RL model trainer with an accelerate based backend

add_eval_pipeline(eval_pipeline)[source]#

Adds pipeline from with validation prompts

decode(prompts, samples, prompt_sizes=None)[source]#

Decode tensor generations into lists of strings (samples: List[str], prompts: List[str], outputs: List[str])

Parameters:
  • prompts (List[LongTensor]) –

  • samples (List[LongTensor]) –

  • prompt_sizes (Optional[LongTensor]) –

Return type:

Tuple[List[str], List[str], List[str]]

evaluate()[source]#

Samples model on eval_prompts, logs stats with reward_fn or metric_fn if provided

generate(input_ids, attention_mask=None, **kwargs)[source]#

Wraps hf’s generate adding some specific method’s defaults

generate_eval(input_ids, attention_mask=None, **kwargs)[source]#

Wraps hf’s generate adding some specific method’s defaults

abstract get_arch(config)[source]#

Returns a specific wrapper of the decoder architecture

Parameters:

config (TRLConfig) –

learn()[source]#

Samples batches from self.store, updates model and periodically evaluates it on self.eval_dataloader

load(directory=None, **kwargs)[source]#

Load checkpoint of optimizer, scheduler and a model

Parameters:

directory (Optional[str]) –

abstract loss(batch)[source]#

Compute loss on a batch from store and return some statistics

Return type:

Tuple[float, Dict]

abstract post_backward_callback()[source]#

Do something after model update

abstract post_epoch_callback()[source]#

Do something after exhausting/single pass over self.store

save(directory=None, **kwargs)[source]#

Creates a checkpoint of the optimizer, scheduler and model

Parameters:

directory (Optional[str]) –

save_pretrained(directory=None, **kwargs)[source]#

Save the underlying Hugging Face model, tokenizer, and configuration files to a directory for later use.

Parameters:
  • directory (str, optional) – The directory to save the trainer files to. NOTE: If not specified, the model will be saved to a directory named hf_model in the checkpoint directory as specified by the Trainer’s config.

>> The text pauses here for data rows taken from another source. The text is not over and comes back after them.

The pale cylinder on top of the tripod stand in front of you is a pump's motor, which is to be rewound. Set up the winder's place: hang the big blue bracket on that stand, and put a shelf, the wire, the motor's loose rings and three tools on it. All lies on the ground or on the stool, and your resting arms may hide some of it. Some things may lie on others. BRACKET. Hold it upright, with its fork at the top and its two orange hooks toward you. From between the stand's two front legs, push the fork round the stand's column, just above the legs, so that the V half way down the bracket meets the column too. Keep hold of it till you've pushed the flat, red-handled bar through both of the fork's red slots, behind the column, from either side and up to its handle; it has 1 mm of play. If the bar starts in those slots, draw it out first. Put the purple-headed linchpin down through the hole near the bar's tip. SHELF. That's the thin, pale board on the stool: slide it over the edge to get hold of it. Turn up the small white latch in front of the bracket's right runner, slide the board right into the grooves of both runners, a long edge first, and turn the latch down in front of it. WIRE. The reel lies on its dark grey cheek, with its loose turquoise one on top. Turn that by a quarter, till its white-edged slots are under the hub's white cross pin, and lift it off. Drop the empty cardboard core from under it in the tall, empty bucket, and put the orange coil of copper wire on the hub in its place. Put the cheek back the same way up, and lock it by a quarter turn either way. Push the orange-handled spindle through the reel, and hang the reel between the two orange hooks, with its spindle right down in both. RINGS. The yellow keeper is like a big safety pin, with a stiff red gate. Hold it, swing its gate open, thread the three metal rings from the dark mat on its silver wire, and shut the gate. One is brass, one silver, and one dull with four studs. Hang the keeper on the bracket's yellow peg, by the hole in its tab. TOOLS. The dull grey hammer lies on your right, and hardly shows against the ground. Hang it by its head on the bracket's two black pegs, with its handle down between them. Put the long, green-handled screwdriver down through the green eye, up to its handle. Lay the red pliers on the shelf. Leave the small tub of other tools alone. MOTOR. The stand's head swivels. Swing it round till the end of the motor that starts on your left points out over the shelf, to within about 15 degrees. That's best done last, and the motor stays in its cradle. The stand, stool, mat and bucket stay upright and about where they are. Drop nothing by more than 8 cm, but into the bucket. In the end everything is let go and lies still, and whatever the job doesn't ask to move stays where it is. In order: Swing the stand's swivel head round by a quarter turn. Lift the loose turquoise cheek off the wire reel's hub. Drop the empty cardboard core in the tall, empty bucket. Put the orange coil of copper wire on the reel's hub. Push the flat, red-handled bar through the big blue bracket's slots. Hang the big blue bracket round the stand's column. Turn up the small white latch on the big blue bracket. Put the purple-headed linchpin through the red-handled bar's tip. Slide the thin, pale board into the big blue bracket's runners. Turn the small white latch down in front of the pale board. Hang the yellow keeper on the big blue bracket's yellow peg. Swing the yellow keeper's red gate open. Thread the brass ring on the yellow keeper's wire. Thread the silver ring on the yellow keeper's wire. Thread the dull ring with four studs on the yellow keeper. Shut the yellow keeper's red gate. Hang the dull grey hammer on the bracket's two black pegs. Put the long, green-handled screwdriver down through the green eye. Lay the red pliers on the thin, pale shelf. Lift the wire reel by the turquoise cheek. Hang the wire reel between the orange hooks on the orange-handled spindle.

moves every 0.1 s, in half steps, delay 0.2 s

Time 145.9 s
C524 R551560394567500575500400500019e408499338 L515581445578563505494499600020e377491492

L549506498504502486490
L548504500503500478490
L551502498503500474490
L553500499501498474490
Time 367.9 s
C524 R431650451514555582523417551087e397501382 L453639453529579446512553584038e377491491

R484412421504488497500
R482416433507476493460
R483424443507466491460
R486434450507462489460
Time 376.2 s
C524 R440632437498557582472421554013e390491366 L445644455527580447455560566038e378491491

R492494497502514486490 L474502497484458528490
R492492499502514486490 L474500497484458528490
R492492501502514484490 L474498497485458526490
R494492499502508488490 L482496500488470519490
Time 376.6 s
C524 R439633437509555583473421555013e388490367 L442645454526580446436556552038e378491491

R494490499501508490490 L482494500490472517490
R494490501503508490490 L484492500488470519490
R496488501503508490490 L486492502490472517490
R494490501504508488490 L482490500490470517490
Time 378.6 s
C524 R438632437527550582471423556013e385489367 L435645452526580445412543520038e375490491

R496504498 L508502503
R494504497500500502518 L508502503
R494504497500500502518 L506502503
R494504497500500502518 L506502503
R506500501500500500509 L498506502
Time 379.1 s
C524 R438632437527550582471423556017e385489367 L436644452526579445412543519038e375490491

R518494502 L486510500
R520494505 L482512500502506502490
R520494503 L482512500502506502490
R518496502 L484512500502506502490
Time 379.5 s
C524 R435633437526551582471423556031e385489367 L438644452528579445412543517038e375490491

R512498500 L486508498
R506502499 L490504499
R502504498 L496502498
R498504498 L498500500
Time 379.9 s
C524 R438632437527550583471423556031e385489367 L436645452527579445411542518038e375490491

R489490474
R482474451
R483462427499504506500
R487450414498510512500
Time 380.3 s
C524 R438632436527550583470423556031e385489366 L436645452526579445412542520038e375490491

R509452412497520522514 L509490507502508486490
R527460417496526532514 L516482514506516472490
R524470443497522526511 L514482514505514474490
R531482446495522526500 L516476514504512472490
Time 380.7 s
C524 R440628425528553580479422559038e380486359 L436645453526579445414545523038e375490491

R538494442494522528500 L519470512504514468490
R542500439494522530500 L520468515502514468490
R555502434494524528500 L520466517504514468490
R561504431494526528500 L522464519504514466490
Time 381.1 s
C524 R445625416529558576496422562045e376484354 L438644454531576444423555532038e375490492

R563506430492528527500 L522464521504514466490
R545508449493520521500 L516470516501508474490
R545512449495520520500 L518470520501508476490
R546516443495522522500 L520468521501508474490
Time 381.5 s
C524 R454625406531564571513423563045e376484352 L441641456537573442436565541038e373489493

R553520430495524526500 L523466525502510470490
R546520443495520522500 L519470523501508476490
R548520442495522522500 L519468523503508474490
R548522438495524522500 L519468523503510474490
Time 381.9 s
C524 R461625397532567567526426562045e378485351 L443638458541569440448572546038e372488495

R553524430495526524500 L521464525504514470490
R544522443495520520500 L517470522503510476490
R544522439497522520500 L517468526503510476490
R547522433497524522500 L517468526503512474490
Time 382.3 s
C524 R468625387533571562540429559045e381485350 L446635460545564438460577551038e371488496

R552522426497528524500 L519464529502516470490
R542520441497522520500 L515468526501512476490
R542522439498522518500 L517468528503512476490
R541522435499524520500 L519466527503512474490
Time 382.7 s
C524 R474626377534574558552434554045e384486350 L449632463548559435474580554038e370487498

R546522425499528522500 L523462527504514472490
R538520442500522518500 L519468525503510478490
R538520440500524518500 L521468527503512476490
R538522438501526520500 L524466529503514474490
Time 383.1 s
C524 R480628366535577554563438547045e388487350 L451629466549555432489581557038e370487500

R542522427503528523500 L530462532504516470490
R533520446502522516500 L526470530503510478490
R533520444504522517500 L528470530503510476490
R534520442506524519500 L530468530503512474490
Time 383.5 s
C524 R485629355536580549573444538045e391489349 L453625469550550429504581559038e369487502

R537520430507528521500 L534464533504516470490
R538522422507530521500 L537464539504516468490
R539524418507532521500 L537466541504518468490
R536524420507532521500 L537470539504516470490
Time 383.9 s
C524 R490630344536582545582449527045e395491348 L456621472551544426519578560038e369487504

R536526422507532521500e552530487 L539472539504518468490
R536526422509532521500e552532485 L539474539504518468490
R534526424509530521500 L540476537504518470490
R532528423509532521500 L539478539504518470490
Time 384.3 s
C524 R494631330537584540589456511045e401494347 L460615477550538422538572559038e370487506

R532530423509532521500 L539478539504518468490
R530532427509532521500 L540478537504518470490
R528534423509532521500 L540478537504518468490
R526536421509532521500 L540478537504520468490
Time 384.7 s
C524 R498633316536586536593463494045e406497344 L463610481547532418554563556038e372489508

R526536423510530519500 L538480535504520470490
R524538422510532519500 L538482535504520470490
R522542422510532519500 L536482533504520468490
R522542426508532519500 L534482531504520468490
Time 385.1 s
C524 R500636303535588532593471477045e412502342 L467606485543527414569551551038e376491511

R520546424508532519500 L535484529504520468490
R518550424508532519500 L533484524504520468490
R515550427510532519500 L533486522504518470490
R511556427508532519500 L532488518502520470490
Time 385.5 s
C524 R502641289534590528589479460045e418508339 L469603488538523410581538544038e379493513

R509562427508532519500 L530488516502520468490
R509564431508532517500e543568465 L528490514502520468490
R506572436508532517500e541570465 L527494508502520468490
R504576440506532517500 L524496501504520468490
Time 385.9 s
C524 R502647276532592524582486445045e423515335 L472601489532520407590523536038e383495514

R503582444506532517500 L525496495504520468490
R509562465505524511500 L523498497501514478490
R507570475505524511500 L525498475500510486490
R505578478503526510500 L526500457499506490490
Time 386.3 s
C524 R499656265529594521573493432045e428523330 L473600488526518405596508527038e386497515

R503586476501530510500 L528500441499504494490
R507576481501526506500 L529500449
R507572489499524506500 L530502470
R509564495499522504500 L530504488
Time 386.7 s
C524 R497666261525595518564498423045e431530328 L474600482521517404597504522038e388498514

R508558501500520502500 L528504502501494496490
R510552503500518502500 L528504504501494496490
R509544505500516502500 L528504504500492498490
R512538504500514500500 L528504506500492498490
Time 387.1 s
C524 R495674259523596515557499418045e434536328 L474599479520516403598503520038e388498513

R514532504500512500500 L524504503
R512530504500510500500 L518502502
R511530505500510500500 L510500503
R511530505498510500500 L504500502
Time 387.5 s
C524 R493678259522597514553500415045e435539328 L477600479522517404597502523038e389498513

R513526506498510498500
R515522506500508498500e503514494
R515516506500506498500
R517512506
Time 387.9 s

  • **kwargs – Additional keyword arguments passed to the underlying Hugging Face model’s save_pretrained method.

setup_model()[source]#

Returns a model derived from an instance’s TRLConfig

setup_optimizer()[source]#

Returns an optimizer derived from an instance’s TRLConfig

setup_scheduler()[source]#

Returns a learning rate scheduler derived from an instance’s TRLConfig

PPO

class trlx.trainer.accelerate_ppo_trainer.AcceleratePPOTrainer(config, **kwargs)[source]#

PPO Accelerate Trainer

Parameters:

config (TRLConfig) –

add_prompt_pipeline(pipeline)[source]#

Add a prompt pipeline dataloader to a trainer instance for the make_experience stage

Parameters:

pipeline (PromptPipeline) –

get_arch(config)[source]#

Get the model

Parameters:

config (TRLConfig) –

loss(batch)[source]#

Forward pass & loss

Parameters:

batch (PPORLBatch) – Previous batch of episodes

make_experience(num_rollouts=1024, iter_count=0)[source]#

Make experiences

Takes chunk_size number of prompts from prompt_iterator, samples from the model and then computes the KL against a reference model. Finally it then appends PPOElements to trainer’s store.

Parameters:
  • num_rollouts (int) – Number of rollouts to generate

  • iter_count (int) – Total number of updates run (i.e. number of updates run for all batches & epochs)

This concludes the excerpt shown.